"Le storie servono alla poesia, alla musica, all'utopia, all'impegno politico: insomma all'uomo intero, e non solo al fantasticatore. Servono proprio perché in apparenza non servono a niente: come le poesie e la musica, come il teatro e lo sport... Servono all'uomo completo e, vorrei aggiungere, a completare un uomo."
Gianni Rodari


mercoledì 10 marzo 2010

Neve tardiva





Se la ricordava bene, la neve tardiva. Era quella neve soffice, farinosa e bianca da far male agli occhi. Era quella neve che ricopriva tutto tranne che le strade, quasi che rimbalzasse da terra per afferrarsi ai cornicioni, ai pergolati e alle tegole, lassù in alto. Era quella neve che entrava inaspettata nel bavero alzato dei cappotti di primavera, appena sotto alla tesa dei cappelli leggeri. Quella neve che riusciva ad alleggerire la mente e il corpo, stanchi per la frenesia di passioni che pare si risveglino ai primi canti di marzo, ma che in realtà si sono mosse fino a ieri sotto il manto invernale e che altro non han fatto che alzare il capo ai primi truffaldini raggi di sole, odorosi di fango ed erba verde.


Qualche giorno prima aveva camminato in riva al fiume. Il freddo non gli impediva certo di gustarsi lo scorrere frusciante dell'acqua trasparente: pareva, anzi, che la rendesse chiara come vetro, profonda come diamante. Accanto al greto ricolmo di sassi scuri, proprio sotto la riva franata e alta che dava sul bosco di querce, aveva trovato una risorgiva: sgorgava lenta e discreta dalle radici degli alberi sbilenchi e penzolanti, con quell'acqua gentile che inverdisce e schiarisce i dintorni di dove s'accumula.
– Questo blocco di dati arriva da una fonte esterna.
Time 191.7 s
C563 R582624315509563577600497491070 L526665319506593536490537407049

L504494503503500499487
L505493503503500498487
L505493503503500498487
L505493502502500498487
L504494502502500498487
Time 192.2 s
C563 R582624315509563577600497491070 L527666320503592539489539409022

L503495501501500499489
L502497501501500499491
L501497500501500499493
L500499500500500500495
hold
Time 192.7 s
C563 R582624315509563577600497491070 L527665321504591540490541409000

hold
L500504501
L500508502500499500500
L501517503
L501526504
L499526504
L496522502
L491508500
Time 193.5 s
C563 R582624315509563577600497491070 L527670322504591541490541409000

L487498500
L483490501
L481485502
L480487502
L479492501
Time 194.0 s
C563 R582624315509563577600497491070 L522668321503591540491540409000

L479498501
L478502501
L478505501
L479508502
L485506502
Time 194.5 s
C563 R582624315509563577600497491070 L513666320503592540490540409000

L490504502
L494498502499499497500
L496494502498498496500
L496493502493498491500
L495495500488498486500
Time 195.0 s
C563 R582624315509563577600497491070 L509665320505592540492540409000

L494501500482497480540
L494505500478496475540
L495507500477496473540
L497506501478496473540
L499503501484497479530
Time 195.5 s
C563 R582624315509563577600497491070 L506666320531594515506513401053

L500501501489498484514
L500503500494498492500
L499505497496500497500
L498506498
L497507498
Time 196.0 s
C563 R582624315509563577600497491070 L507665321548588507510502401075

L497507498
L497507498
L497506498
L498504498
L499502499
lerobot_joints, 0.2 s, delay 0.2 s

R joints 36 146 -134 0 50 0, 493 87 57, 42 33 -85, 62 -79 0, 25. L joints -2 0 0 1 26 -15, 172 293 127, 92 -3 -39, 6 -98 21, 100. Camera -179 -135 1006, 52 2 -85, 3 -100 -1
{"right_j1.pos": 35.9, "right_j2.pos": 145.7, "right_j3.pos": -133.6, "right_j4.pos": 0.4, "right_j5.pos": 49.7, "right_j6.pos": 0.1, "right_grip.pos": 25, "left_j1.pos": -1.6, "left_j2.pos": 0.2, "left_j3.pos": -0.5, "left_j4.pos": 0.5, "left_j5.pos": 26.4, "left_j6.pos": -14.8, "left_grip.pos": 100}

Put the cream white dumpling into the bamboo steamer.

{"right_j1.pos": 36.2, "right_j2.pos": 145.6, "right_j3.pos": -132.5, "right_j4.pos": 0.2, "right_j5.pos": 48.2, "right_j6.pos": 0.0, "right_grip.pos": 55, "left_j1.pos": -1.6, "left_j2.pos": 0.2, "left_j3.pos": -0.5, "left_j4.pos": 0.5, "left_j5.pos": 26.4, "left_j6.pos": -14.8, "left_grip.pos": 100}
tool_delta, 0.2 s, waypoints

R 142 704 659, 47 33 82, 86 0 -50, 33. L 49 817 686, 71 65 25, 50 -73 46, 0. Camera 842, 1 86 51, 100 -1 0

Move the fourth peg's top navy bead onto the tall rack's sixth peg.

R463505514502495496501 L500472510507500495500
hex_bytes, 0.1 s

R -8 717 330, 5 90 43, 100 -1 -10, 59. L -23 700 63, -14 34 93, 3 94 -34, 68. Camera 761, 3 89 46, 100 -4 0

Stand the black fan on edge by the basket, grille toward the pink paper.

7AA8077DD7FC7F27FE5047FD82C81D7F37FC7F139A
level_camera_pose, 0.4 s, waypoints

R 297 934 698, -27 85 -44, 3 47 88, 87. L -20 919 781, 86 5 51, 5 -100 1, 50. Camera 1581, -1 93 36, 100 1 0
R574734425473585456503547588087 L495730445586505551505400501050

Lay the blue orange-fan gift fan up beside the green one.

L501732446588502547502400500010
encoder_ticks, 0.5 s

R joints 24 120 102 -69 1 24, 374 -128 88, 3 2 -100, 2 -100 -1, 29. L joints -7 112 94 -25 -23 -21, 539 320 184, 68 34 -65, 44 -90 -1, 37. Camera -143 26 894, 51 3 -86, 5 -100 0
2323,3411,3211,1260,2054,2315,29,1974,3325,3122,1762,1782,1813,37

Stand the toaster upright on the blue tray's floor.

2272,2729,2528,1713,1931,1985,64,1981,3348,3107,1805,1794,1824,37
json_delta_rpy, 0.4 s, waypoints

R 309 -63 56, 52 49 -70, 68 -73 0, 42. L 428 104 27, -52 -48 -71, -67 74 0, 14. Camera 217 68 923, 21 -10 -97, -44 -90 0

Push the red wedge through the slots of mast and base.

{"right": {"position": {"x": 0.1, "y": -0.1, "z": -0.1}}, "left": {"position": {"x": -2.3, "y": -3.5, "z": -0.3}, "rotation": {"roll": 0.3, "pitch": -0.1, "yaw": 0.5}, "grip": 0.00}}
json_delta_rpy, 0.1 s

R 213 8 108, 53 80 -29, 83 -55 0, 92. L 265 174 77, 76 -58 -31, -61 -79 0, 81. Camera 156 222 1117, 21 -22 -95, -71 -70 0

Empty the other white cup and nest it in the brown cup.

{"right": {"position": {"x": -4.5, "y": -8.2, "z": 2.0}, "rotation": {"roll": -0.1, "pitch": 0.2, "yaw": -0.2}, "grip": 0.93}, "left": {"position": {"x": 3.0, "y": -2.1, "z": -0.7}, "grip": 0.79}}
La pozza era ricolma di verdi piantine, come un tappeto sommerso che lasciava di tanto in tanto intravedere quella primavera di sassi colorati e di radici tenaci che di lì a poco avrebbero contagiato con la loro tenerezza anche i dintorni lontani del bosco.


Se la ricordava bene, la neve tardiva. Che tardiva non era, e che anni prima ricopriva bosco, fiume e campagna con molta più tenacia di quanto non pretendesse ora. Ogni tanto alzava il naso al cielo, apriva la bocca e lasciava che quella turbinante pace bianca gli baciasse il cuore.